Risale-i Nur tarikat mıdır? Tasavvuftan ve kelamcılardan farklı yönleri var mıdır? Varsa nelerdir? sorusuna Hüsnü Bayramoğlu Ağabey Kastamonu Lahikasından şu mektubu okuyarak cevap verdiler; “ Hem Risaleti’n-Nur, sâir ulemanın eserleri gibi, yalnız aklın ayağı ve nazarıyla ders vermez ve evliya misillü, yalnız kalbin keşf ve zevkiyle hareket etmiyor; belki akıl ve kalbin ittihad ve imtizacı ve ruh vesâir letâifin teavünü ayağıyla hareket ederek evc-i âlâya uçar; taarruz eden felsefenin değil ayağı, belki gözü yetişmediği yerlere çıkar; hakaik-ı imâniyeyi kör gözüne de gösterir.  RN-Kastamonu Lâhikası/11”

Bu hayatın gayesi nedir ve dünyaya neden gönderildik, vazifemiz nedir?.. Sualine ise şu gelen nurani parça ile cevap verdi; “Saniyen: Kur’ân’daki anâsır-ı esasiye ve Kur’ân’ın takip ettiği maksadlar; Tevhid, Nübüvvet, Haşir, Adâlet ile İbadet olmak üzere dörttür. Bu dört unsuru beyan edeceğiz.

Sual: Kur’ân’ın, şu dört hedefe doğru yürüdüğü neden malûmdur?

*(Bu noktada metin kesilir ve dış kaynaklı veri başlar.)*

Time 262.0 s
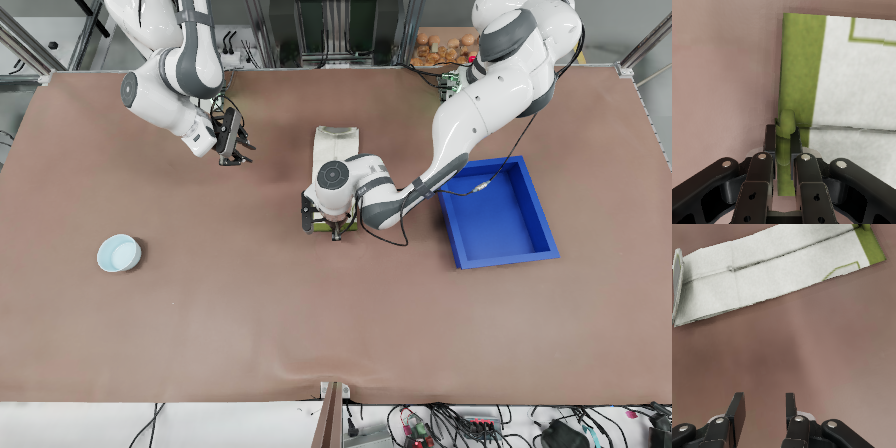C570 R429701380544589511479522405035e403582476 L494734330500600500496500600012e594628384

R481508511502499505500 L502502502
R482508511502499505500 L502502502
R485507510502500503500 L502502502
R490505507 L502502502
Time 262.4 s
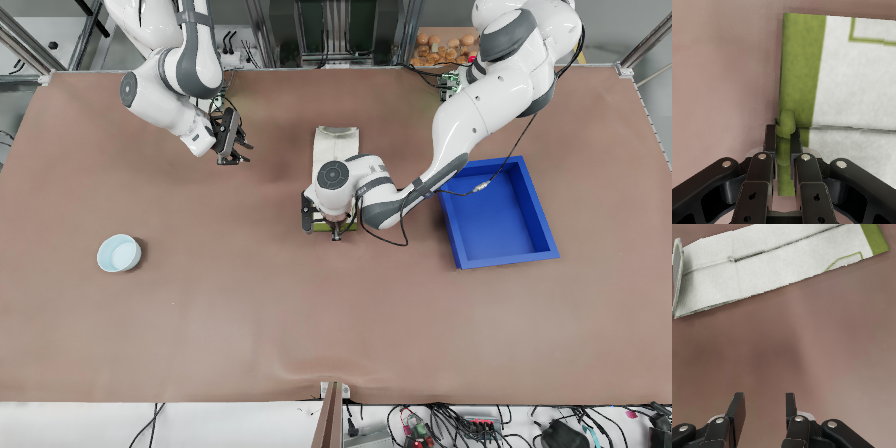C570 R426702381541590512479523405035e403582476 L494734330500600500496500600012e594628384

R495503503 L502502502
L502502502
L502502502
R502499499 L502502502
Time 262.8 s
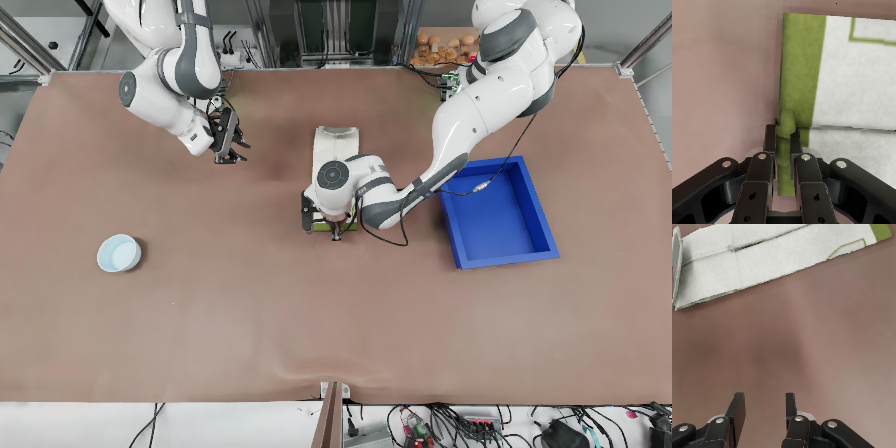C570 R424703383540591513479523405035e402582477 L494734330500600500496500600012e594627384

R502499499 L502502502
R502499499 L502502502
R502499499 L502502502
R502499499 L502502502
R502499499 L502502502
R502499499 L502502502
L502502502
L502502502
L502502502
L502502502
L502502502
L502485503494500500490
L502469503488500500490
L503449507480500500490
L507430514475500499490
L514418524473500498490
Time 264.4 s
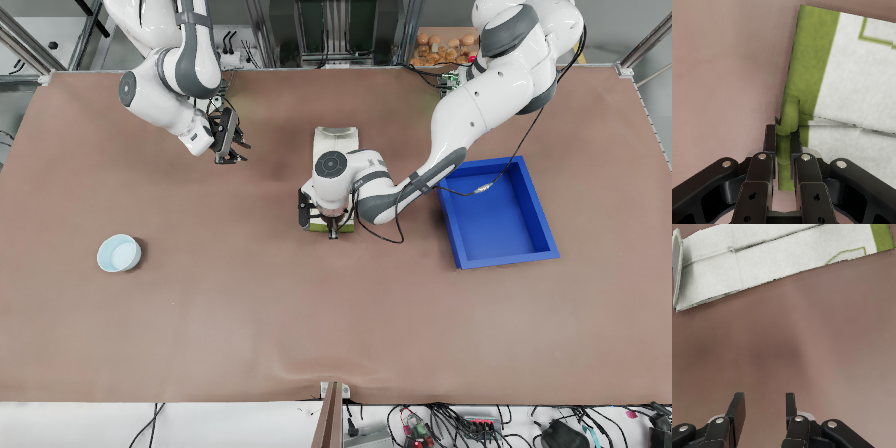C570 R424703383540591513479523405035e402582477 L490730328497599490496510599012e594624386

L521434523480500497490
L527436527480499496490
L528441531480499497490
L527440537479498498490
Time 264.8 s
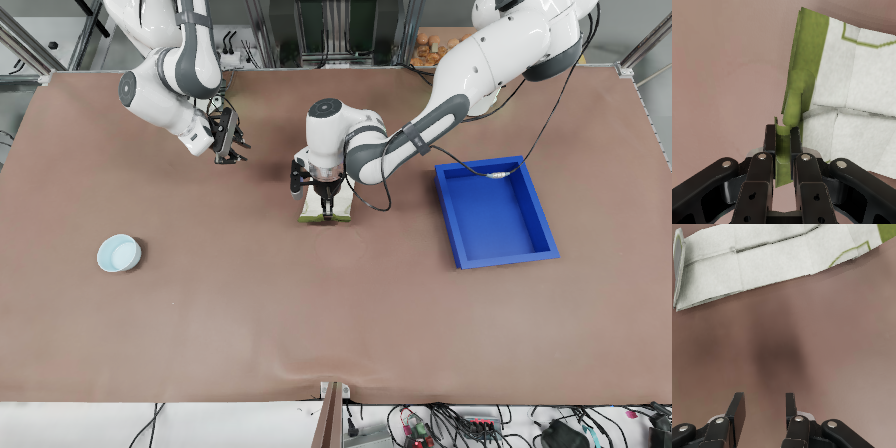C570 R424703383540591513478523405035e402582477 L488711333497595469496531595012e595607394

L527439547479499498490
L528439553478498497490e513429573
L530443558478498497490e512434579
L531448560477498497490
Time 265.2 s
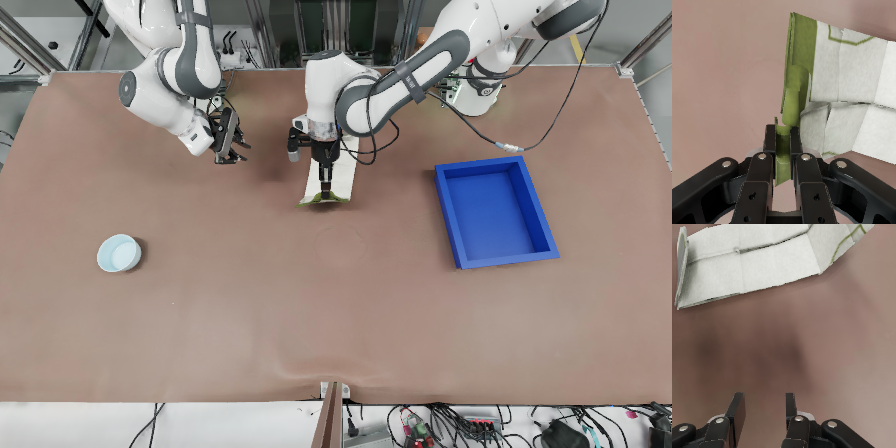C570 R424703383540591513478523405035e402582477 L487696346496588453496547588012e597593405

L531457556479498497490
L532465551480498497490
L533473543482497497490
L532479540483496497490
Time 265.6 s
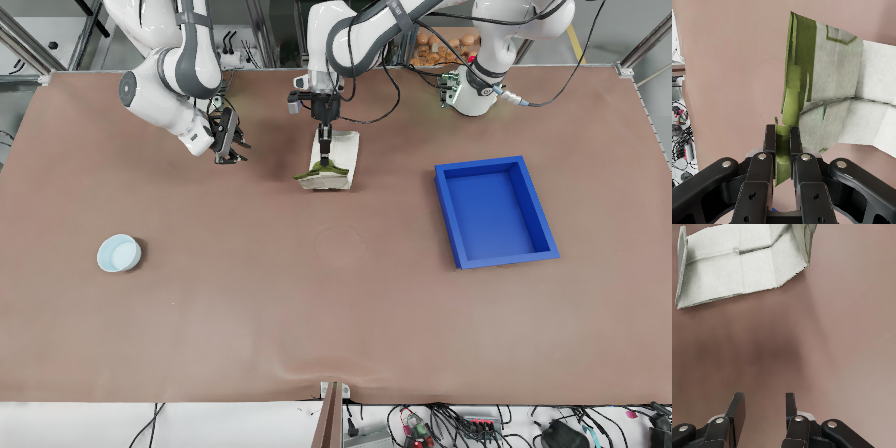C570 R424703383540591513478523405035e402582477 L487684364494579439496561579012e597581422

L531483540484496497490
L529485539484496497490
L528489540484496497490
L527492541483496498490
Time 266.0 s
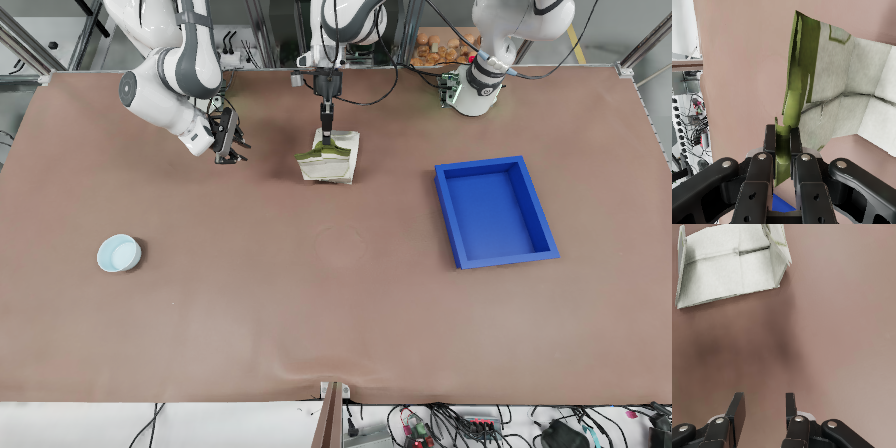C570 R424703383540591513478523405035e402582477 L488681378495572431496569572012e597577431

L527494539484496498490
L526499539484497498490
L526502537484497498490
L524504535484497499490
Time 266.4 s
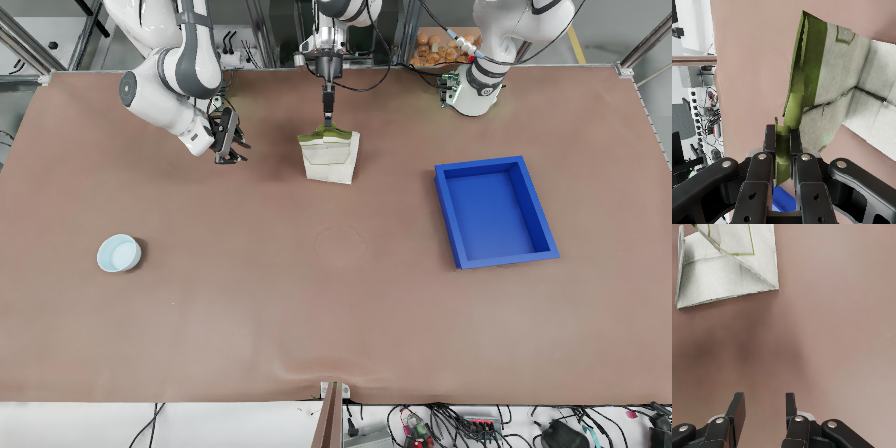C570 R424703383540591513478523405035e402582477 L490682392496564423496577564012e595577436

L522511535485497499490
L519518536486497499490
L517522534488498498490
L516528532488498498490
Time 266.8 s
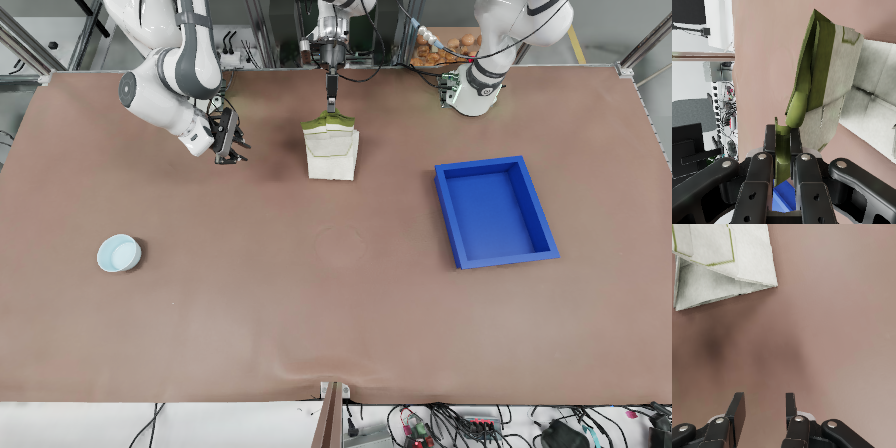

Cevap: Evet, benî-âdem, büyük bir kervan ve azîm bir kafile gibi mâzinin derelerinden gelip, vücud ve hayat sahrasında misafir olup, istikbalin yüksek dağlarına ve müzeyyen bağlarına müteveccihen kafile kafile müteselsilen yürümekte iken, kâinatın nazar-ı dikkatini celbetti; “Şu garip ve acip mahluklar kimlerdir? Nereden geliyorlar? Nereye gidiyorlar?” diye ahvallerini anlamak üzere hilkat hükûmeti, fenn-i hikmeti karşılarına çıkardı ve aralarında şöyle bir muhavere başladı:

Hikmet: – Nereden geliyorsunuz? Nereye gidiyorsunuz? Bu dünyada işiniz nedir? Reisiniz kimdir? Bu suale, benî-âdem nâmına, emsali olan büyük peygamberler gibi, Muhammed-i Arabî Aleyhissalâtü Vesselâm, nev-i beşere vekâleten karşısına çıkarak şöyle cevapta bulundu: – Ey hikmet!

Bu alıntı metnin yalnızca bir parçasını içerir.